Invalid configuration for LR(solver='adam', C=0.01) due to invalid value solver=adam.
Schema of argument solver: {
    "default": "lbfgs",
    "description": "Algorithm for optimization problem.",
    "enum": ["newton-cg", "lbfgs", "liblinear", "sag", "saga"],
}
Value: adam

In [5]:

LR.hyperparam_schema('C')

Out[5]:

{'description': 'Inverse regularization strength. Smaller values specify stronger regularization.',
 'type': 'number',
 'distribution': 'loguniform',
 'minimum': 0.0,
 'exclusiveMinimum': True,
 'default': 1.0,
 'minimumForOptimizer': 0.03125,
 'maximumForOptimizer': 32768}

In [6]:

LR.get_defaults()

Out[6]:

mappingproxy({'solver': 'lbfgs',
              'penalty': 'l2',
              'dual': False,
              'C': 1.0,
              'tol': 0.0001,
              'fit_intercept': True,
              'intercept_scaling': 1.0,
              'class_weight': None,
              'random_state': None,
              'max_iter': 100,
              'multi_class': 'auto',
              'verbose': 0,
              'warm_start': False,
              'n_jobs': None,
              'l1_ratio': None})

Automation¶

Lale includes a compiler that converts types (expressed as JSON Schema) to optimizer search spaces. It currently has back-ends for hyperopt, GridSearchCV, and SMAC. We are also actively working towards various other forms of AI automation using various other tools.

In [7]:

from lale.search.op2hp import hyperopt_search_space
from hyperopt import STATUS_OK, Trials, fmin, tpe, space_eval
import lale.helpers
import warnings
warnings.filterwarnings("ignore")

def objective(hyperparams):
    trainable = LR(**lale.helpers.dict_without(hyperparams, 'name'))
    trained = trainable.fit(X_train, y_train)
    predictions = trained.predict(X_test)
    return {'loss': -accuracy_score(y_test, predictions), 'status': STATUS_OK}

search_space = hyperopt_search_space(LR)

trials = Trials()
fmin(objective, search_space, algo=tpe.suggest, max_evals=10, trials=trials)
best_hps = space_eval(search_space, trials.argmin)
print(f'best hyperparams {lale.helpers.dict_without(best_hps, "name")}\n')
print(f'accuracy {-min(trials.losses()):.1%}')

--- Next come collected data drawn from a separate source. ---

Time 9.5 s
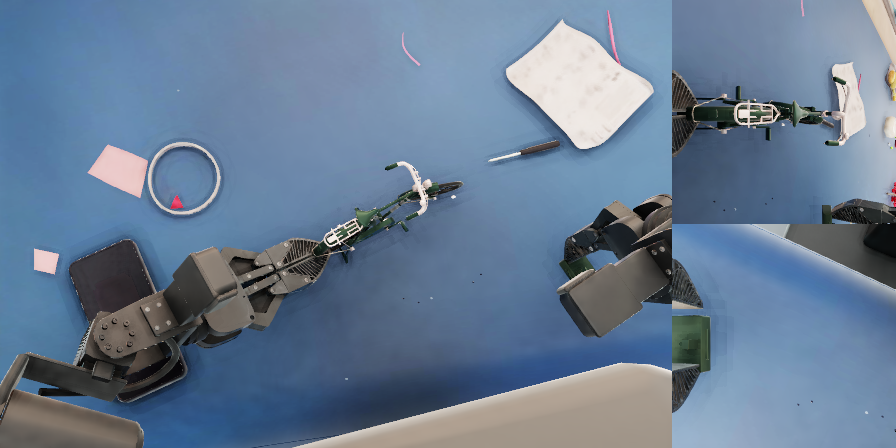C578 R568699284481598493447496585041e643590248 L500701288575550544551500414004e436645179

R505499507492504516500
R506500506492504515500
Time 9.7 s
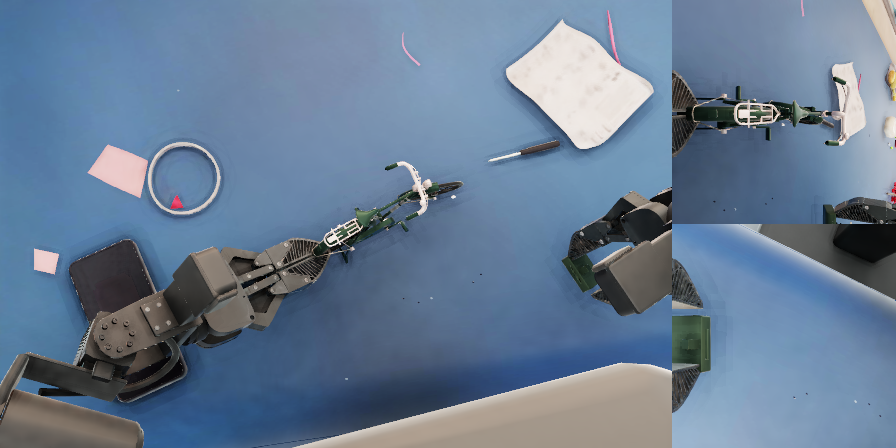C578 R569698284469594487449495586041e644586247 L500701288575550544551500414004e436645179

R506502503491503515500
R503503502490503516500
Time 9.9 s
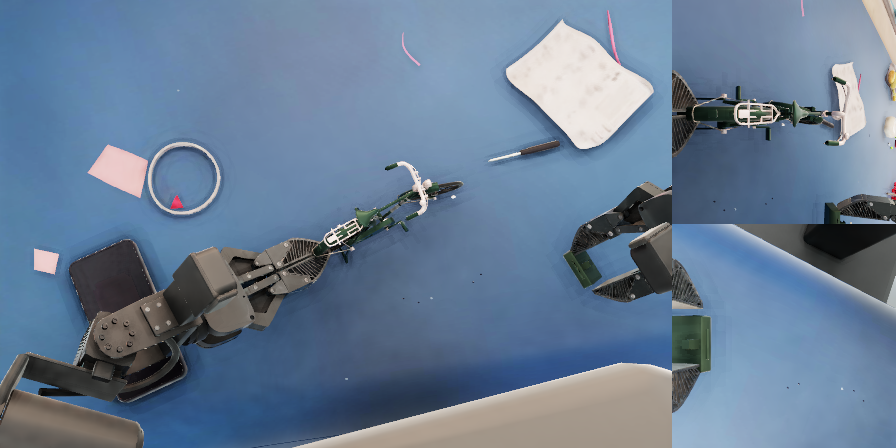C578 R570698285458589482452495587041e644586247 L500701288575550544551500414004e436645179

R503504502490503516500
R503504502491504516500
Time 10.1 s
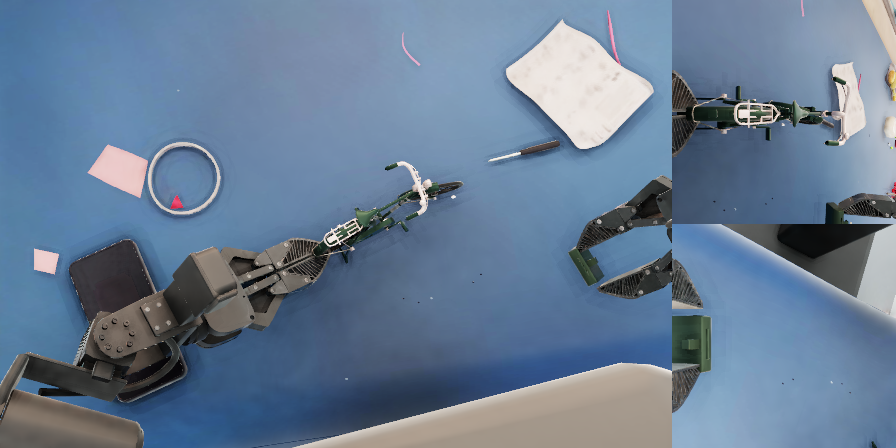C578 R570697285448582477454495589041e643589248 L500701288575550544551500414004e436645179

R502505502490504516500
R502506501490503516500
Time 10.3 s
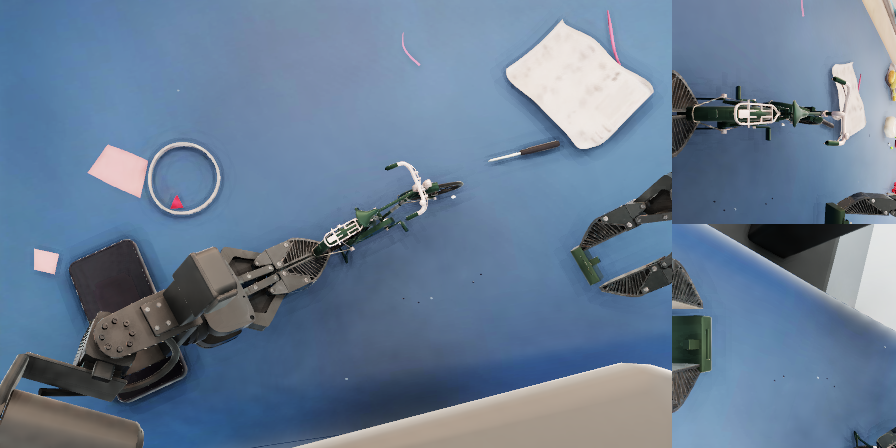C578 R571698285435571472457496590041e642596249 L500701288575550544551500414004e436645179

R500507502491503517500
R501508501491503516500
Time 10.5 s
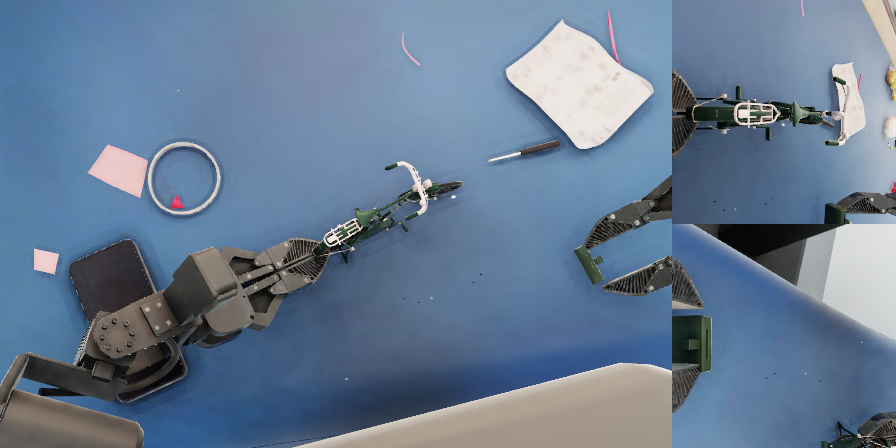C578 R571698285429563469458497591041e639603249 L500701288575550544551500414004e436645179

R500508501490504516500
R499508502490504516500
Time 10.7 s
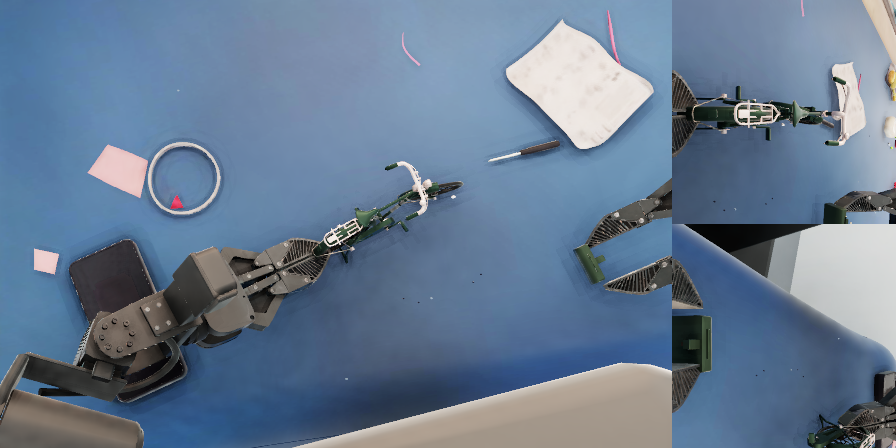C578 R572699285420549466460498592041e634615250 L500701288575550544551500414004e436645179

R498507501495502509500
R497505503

100%|██████████| 10/10 [00:03<00:00,  2.93trial/s, best loss: -0.975]
best hyperparams {'dual': False, 'fit_intercept': False, 'intercept_scaling': 0.03784617564805115, 'max_iter': 99, 'multi_class': 'auto', 'solver': 'saga', 'tol': 0.005801390831569728}

accuracy 97.5%

Composition¶

Lale supports composite models, which resemble sklearn pipelines but are more expressive.

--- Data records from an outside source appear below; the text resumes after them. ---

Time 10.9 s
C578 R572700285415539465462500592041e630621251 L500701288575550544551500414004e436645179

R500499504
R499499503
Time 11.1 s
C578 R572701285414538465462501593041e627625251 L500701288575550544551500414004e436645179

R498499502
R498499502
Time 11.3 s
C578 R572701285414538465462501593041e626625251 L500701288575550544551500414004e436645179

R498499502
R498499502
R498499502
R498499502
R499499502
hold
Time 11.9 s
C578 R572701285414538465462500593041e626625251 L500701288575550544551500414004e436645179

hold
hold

Symbol	Name	Description	Sklearn feature
>>	pipe	Feed to next	`make_pipeline`
&	and	Run both	`make_union`, includes concat
\|	or	Choose one	(missing)

In [8]:

from sklearn.decomposition import PCA
from sklearn.svm import SVC
from lale.lib.lale import ConcatFeatures as Cat
from lale.lib.lale import NoOp
lale.wrap_imported_operators()

optimizable = (PCA & NoOp) >> Cat >> (LR | SVC)
optimizable.visualize()

In [9]:

from lale.operators import make_pipeline, make_union, make_choice
optimizable = make_pipeline(make_union(PCA, NoOp), make_choice(LR, SVC))
optimizable.visualize()

In [10]:

import lale.lib.lale.hyperopt
Optimizer = lale.lib.lale.hyperopt.Hyperopt
trained = optimizable.auto_configure(X_train, y_train, optimizer=Optimizer, max_evals=10)

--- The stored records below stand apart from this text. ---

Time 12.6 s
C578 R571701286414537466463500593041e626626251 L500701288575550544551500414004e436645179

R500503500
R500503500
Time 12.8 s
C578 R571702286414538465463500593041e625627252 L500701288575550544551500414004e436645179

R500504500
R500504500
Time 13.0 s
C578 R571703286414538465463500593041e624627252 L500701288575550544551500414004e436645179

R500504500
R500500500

100%|██████████| 10/10 [00:41<00:00,  4.18s/trial, best loss: -0.982597754548974]
1 out of 10 trials failed, call summary() for details.
Run with verbose=True to see per-trial exceptions.

In [11]:

predictions = trained.predict(X_test)
print(f'accuracy {accuracy_score(y_test, predictions):.1%}')
trained.visualize()

accuracy 98.9%

Input and Output Schemas¶

Besides schemas for hyperparameter, Lale also provides operator tags and schemas for input and output data of operators.

In [12]:

LR.get_tags()

Out[12]:

{'pre': ['~categoricals'],
 'op': ['estimator', 'classifier', 'interpretable'],
 'post': ['probabilities']}

In [13]:

LR.get_schema('input_fit')

Out[13]:

{'type': 'object',
 'required': ['X', 'y'],
 'additionalProperties': False,
 'properties': {'X': {'description': 'Features; the outer array is over samples.',
   'type': 'array',
   'items': {'type': 'array', 'items': {'type': 'number'}}},
  'y': {'description': 'Target class labels; the array is over samples.',
   'anyOf': [{'type': 'array', 'items': {'type': 'number'}},
    {'type': 'array', 'items': {'type': 'string'}},
    {'type': 'array', 'items': {'type': 'boolean'}}]}}}

In [14]:

LR.get_schema('output_predict')

Out[14]:

{'description': 'Predicted class label per sample.',
 'anyOf': [{'type': 'array', 'items': {'type': 'number'}},
  {'type': 'array', 'items': {'type': 'string'}},
  {'type': 'array', 'items': {'type': 'boolean'}}]}